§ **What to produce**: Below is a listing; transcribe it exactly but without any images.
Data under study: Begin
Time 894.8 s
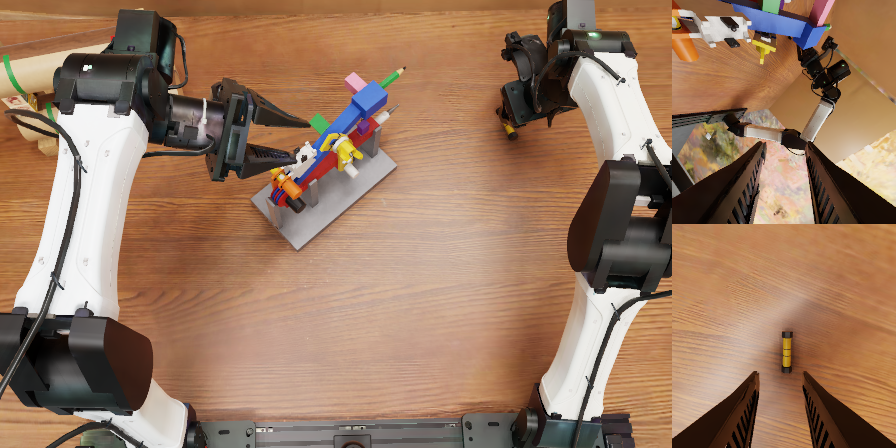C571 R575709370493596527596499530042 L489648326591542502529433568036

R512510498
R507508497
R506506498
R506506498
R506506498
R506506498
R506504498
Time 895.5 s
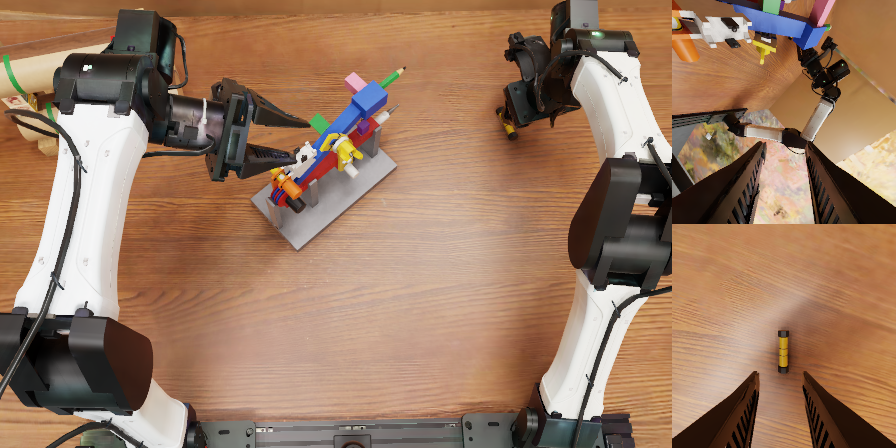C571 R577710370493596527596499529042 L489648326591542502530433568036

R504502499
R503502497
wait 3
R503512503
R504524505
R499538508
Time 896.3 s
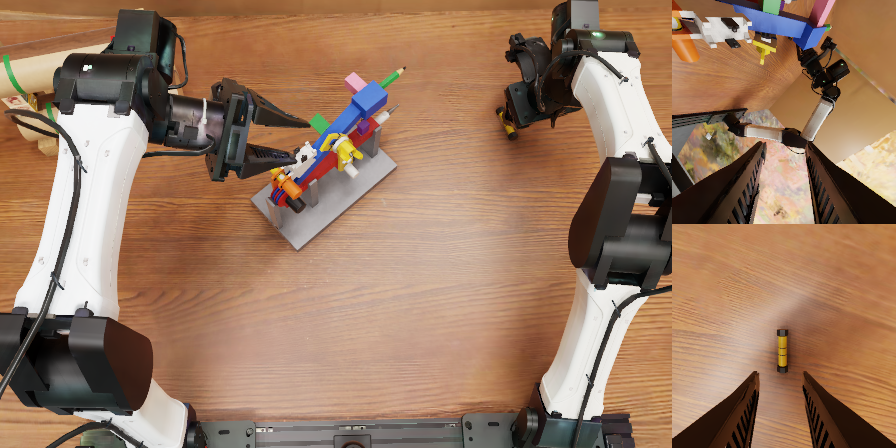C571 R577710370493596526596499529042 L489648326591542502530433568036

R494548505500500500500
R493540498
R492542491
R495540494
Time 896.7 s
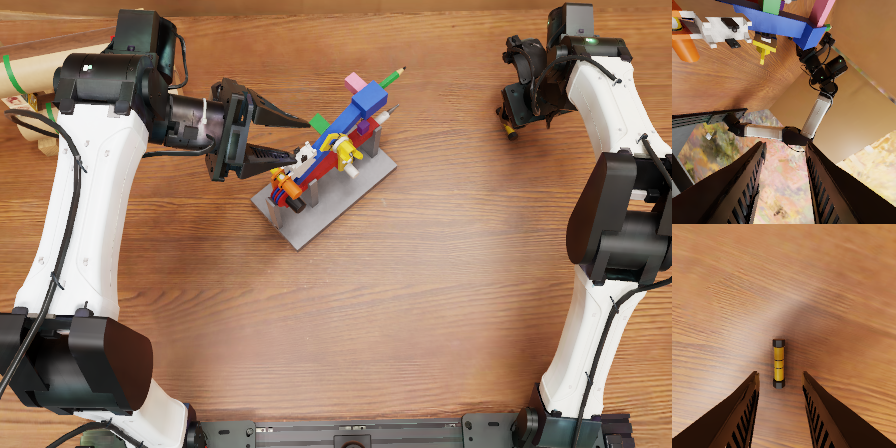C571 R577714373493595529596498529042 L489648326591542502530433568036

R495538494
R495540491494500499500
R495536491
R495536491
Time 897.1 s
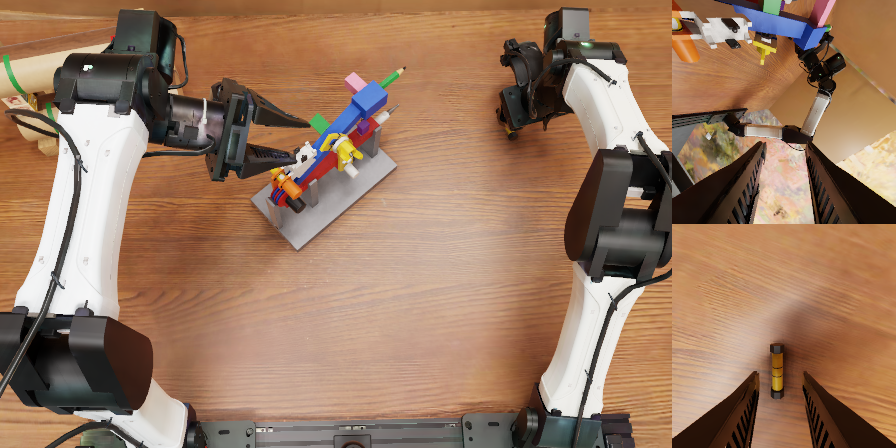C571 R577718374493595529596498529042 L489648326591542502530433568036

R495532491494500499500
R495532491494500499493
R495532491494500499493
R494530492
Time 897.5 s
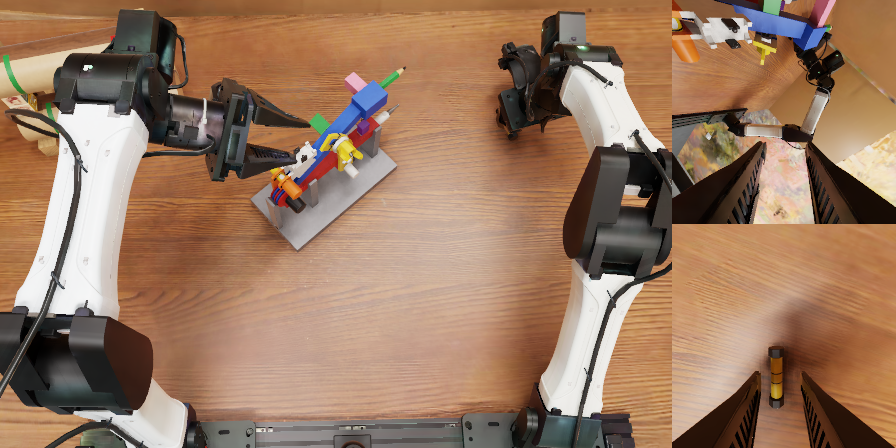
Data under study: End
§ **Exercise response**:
Time 894.8 s
C571 R575709370493596527596499530042 L489648326591542502529433568036

R512510498
R507508497
R506506498
R506506498
R506506498
R506506498
R506504498
Time 895.5 s
C571 R577710370493596527596499529042 L489648326591542502530433568036

R504502499
R503502497
wait 3
R503512503
R504524505
R499538508
Time 896.3 s
C571 R577710370493596526596499529042 L489648326591542502530433568036

R494548505500500500500
R493540498
R492542491
R495540494
Time 896.7 s
C571 R577714373493595529596498529042 L489648326591542502530433568036

R495538494
R495540491494500499500
R495536491
R495536491
Time 897.1 s
C571 R577718374493595529596498529042 L489648326591542502530433568036

R495532491494500499500
R495532491494500499493
R495532491494500499493
R494530492
Time 897.5 s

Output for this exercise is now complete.